Question 1: Draw a memory diagram for a program where the main method above is about to return from the call to scaleNonDestr. If you draw the diagram by hand (which is perfectly fine) submit a scan or legible photo of your diagram as part of your submission for this lab. (15 points)

Matrices

Read the topic notes about two-dimensional arrays (linked from the schedule page) and study the Matrix2D example, which is also included in your repository. Don't worry about the details of the exception handling.

Practice Program: Your task is to add the functionality listed below to the Matrix2D example and write code to test it in the main method there. (25 points, 5 of which are for test cases))

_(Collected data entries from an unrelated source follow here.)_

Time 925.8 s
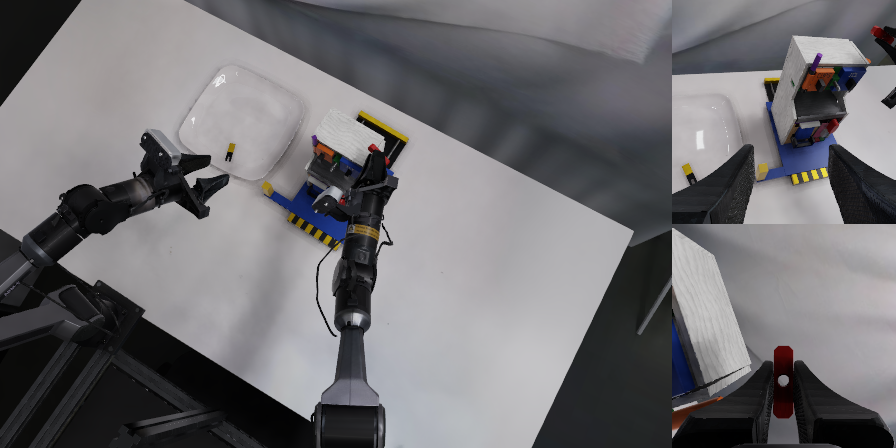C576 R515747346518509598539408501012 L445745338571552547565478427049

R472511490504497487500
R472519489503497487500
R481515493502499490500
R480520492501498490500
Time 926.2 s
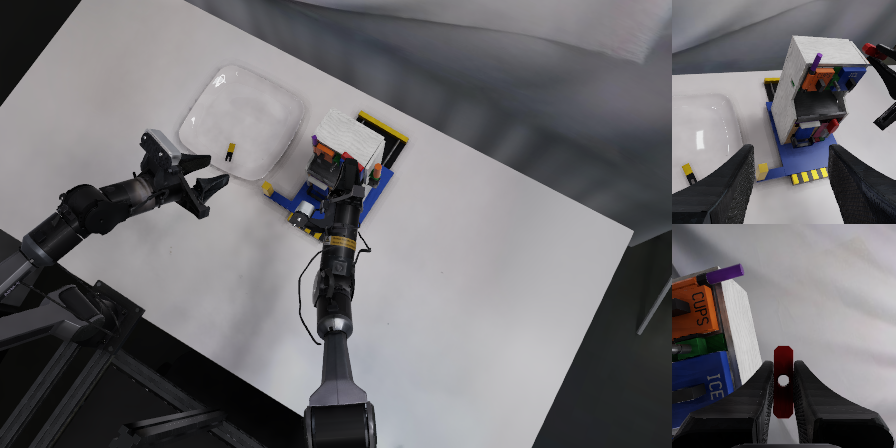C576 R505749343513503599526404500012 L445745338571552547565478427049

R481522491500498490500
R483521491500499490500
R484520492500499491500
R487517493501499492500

The functionality you are to add:

• A method max that returns the largest number in the matrix (5 points)
• A destructive method, that is, a method that modifies the matrix on which it is called, named scale that multiplies each entry in the matrix by a number (5 points)
• A non-destructive method, that is, one that does not change the matrix on which it is called, named multiply that works much like add but computes the matrix-matrix multiplication result. If you don't remember how to multiply matrices, see the "Matrix Product" section of the Wikipedia entry to Matrix multiplication. (10 points)

Submitting

Your submission requires that all required deliverables are committed and pushed to the master for your repository's origin on GitHub. That's it! If you see everything you intend to submit when you visit your repository's page on GitHub, you're set.